Compilation album by Neil Sedaka
- Released: 1978
- Recorded: 1958–1965
- Genre: Pop
- Length: 32:16
- Label: RCA Victor

= The Many Sides of Neil Sedaka =

The Many Sides Of Neil Sedaka is a 1978 compilation album released by RCA Victor Records containing works of pop singer Neil Sedaka.

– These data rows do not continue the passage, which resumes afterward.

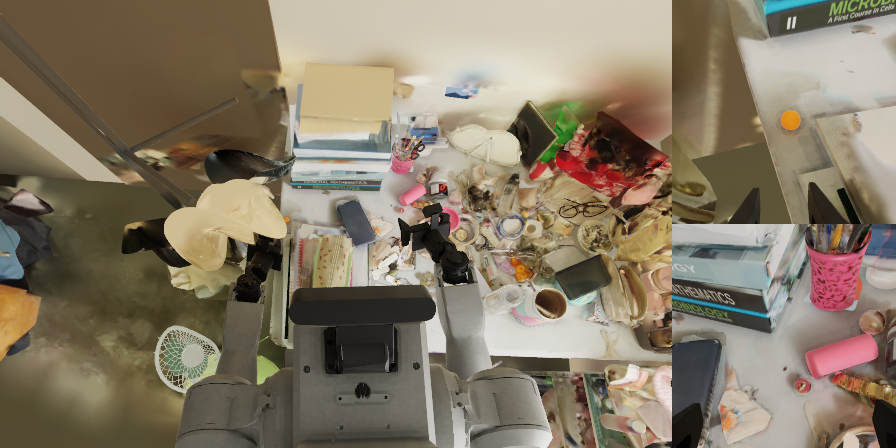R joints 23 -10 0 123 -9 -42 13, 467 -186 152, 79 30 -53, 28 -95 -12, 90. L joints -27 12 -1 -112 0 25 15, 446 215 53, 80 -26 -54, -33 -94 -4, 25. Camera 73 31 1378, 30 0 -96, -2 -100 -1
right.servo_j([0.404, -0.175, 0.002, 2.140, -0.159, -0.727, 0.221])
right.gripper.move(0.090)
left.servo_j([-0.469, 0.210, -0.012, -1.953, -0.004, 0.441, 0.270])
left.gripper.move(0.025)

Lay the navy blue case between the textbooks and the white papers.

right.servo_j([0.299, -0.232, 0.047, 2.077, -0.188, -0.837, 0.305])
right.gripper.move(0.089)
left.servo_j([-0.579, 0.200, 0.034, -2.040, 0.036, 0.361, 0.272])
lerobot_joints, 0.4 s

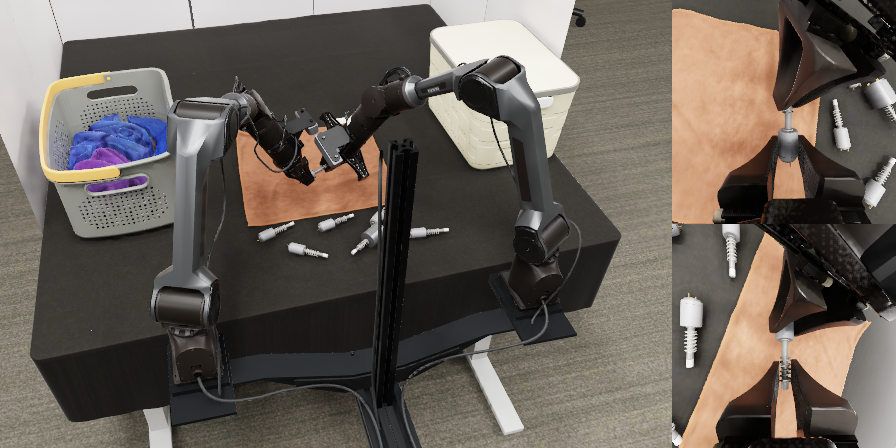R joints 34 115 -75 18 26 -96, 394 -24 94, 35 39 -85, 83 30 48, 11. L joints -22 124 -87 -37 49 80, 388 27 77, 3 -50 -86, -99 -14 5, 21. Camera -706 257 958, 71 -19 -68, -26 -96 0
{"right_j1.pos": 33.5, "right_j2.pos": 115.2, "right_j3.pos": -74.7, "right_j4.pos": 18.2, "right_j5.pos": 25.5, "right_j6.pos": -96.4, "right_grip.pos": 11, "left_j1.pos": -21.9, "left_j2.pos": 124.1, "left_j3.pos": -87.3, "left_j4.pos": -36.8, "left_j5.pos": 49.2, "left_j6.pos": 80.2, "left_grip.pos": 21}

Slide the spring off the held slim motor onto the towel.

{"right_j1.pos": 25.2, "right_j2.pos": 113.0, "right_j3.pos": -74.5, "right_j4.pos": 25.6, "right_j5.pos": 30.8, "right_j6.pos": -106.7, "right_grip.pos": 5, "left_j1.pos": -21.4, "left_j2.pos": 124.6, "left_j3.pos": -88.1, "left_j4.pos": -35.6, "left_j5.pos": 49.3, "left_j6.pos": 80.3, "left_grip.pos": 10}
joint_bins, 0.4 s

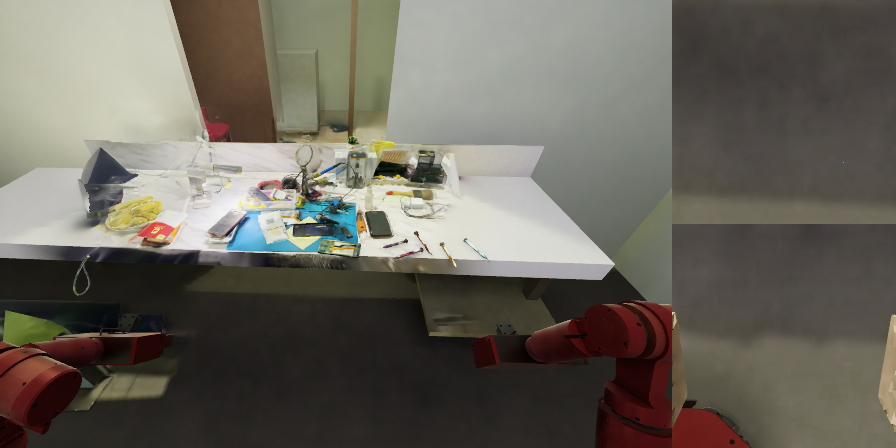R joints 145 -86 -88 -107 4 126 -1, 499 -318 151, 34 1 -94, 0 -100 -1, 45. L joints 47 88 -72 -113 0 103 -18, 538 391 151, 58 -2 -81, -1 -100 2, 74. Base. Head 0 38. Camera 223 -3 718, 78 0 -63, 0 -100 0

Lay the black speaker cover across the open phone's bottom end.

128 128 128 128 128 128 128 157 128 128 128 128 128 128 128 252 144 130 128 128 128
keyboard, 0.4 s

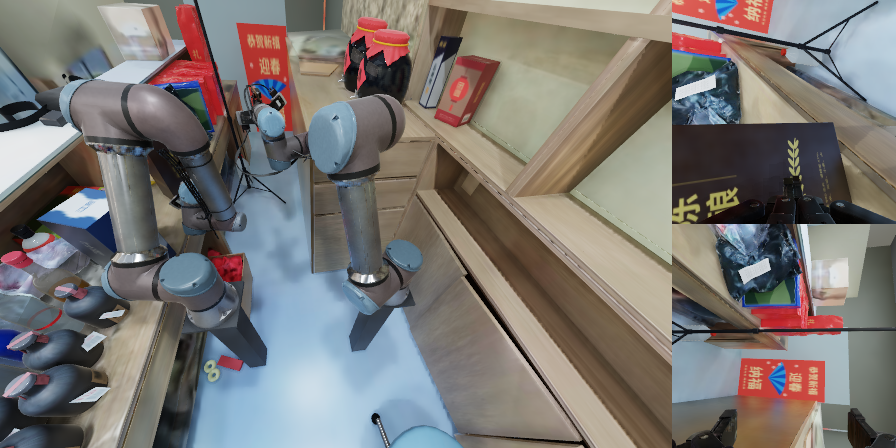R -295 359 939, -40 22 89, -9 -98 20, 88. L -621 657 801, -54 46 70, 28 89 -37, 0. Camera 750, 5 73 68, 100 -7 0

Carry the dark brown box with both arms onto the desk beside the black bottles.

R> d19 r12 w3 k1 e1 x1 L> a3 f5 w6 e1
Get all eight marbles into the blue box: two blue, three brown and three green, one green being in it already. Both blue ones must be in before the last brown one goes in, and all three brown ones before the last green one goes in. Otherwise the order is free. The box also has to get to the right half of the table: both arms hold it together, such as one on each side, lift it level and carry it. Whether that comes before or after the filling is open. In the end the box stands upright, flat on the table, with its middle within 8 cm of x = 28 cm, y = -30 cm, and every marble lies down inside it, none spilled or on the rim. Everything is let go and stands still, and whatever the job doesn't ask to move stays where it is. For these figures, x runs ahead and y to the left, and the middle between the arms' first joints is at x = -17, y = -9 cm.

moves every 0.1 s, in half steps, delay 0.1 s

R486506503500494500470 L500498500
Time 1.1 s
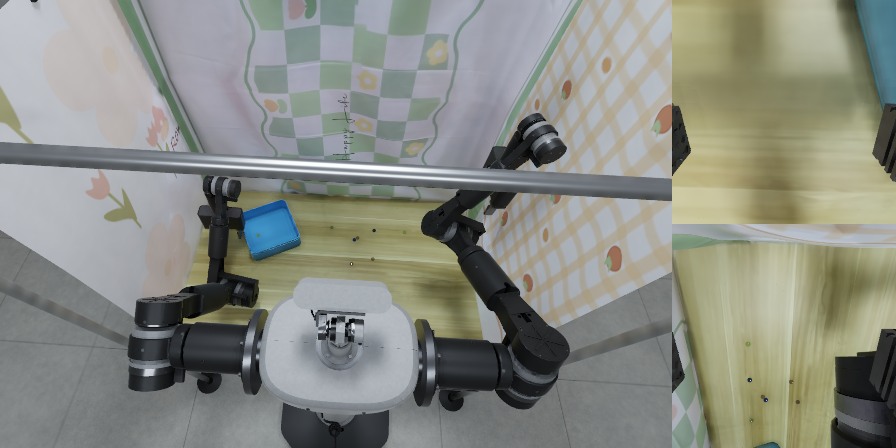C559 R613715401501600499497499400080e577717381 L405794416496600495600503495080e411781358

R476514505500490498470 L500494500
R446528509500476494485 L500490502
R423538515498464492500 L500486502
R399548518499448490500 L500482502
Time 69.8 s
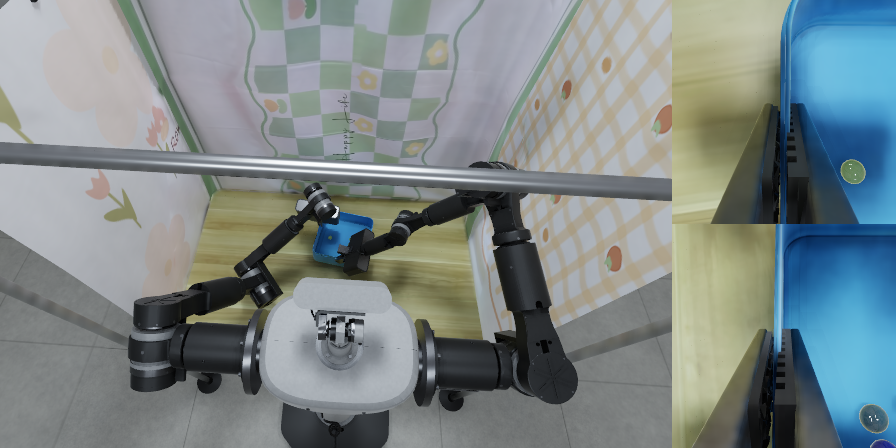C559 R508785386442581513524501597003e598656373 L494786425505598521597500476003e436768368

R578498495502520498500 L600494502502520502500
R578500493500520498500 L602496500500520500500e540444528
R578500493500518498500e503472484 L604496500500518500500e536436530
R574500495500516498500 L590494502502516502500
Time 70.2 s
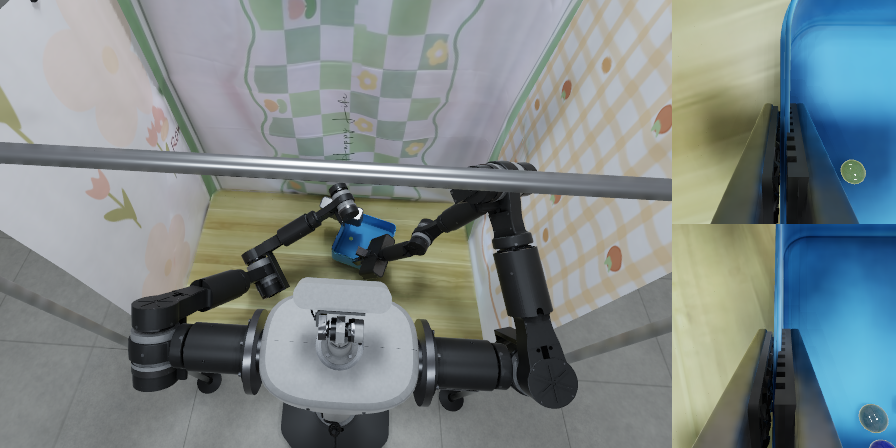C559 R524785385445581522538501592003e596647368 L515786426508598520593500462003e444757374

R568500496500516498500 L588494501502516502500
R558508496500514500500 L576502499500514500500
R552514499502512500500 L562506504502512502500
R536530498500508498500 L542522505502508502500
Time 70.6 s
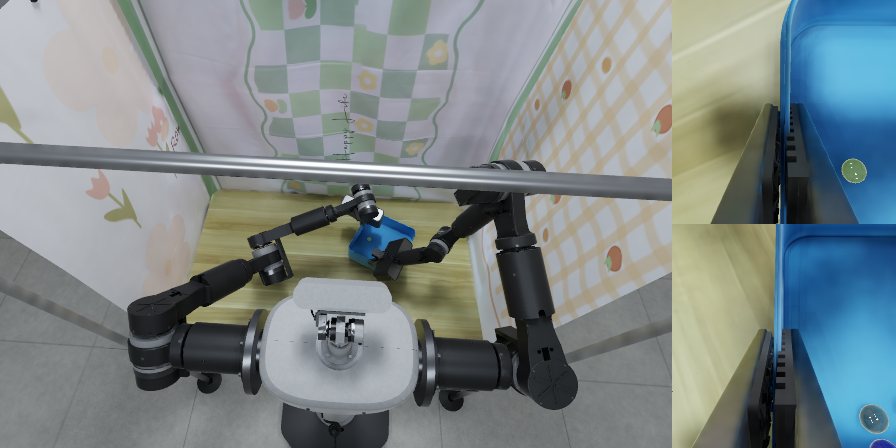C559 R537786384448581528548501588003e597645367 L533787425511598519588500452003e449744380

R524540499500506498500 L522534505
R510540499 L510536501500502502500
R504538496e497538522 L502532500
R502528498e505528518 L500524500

The album contains some of Sedaka's lesser-known works in the period from 1958-1965, although three of the songs on the album were charting hits at the time of their original release.

==Track listing==
===Side A===
1. "Blue Boy" (2:20) (recorded 11/6/1965)
2. "The Answer To My Prayer" (2:20) (recorded 11/6/1965)
3. "Don't Lead Me On" (2:55) (recorded 10/5/1961)
4. "The Same Old Fool" (3:02) (recorded 10/24/1960)
5. "No Vacancy" (2:47) (recorded 10/27/1958)
6. "Waiting For Never" (2:31) (recorded 1962)

===Side B===
1. "Wait 'Til You See My Baby" (2:50) (recorded 9/23/1963)
2. "Pictures From The Past" (2:39) (recorded 6/7/1965)
3. "Look Inside Your Heart" (3:09) (recorded 1962)
4. "Bad Girl" (2:31) (recorded 9/23/1963)
5. "Your Heart Has Changed Its Mind" (2:30) (recorded 7/10/1961)
6. "The World Through A Tear" (2:42) (recorded 6/7/1965)

==Notes==
- Three of the songs on this album charted when they were originally released. "Bad Girl" hit #33 in late 1963, "The World Through A Tear" garnered a #76 ranking in mid-1965, and "The Answer To My Prayer" scored a #89 in late 1965-early 1966.
- The songs "Pictures From The Past" and "Your Heart Has Changed Its Mind" were not released at the time they were recorded; this marked the first issuance of these two songs.
- The rest of the songs on the album were B-sides of other bigger Sedaka hits.
- "Waiting For Never" and "Look Inside Your Heart" were English-language versions of Sedaka's Italian-language hits, "La terza luna" and "I tuoi capricci", both of which enjoyed far greater success in Italy than they ever did in the United States.
- "Bad Girl" also has an Italian-language equivalent, "I primi giorni"
- Sedaka actually recorded two songs titled "Bad Girl". The version heard on this album is the most common version; but there is an earlier version of "Bad Girl" with different lyrics and a faster tempo.
- Sedaka recorded German-language versions of "Pictures From The Past" ("Nur ein Bild von Dir"), "Wait Till You See My Baby" ("So wie mein Baby") and "The World Through A Tear" ("Die Welt ohne Dich")
- To promote this album in the Philippines, a 45 rpm reissue of "Blue Boy" b/w "Don't Lead Me On" was released.

==2010 Re-release==
In 2010, Wounded Bird Records reissued the tracks from The Many Sides Of Neil Sedaka in combination with the songs from the 1961 album Neil Sedaka Sings Little Devil And His Other Hits.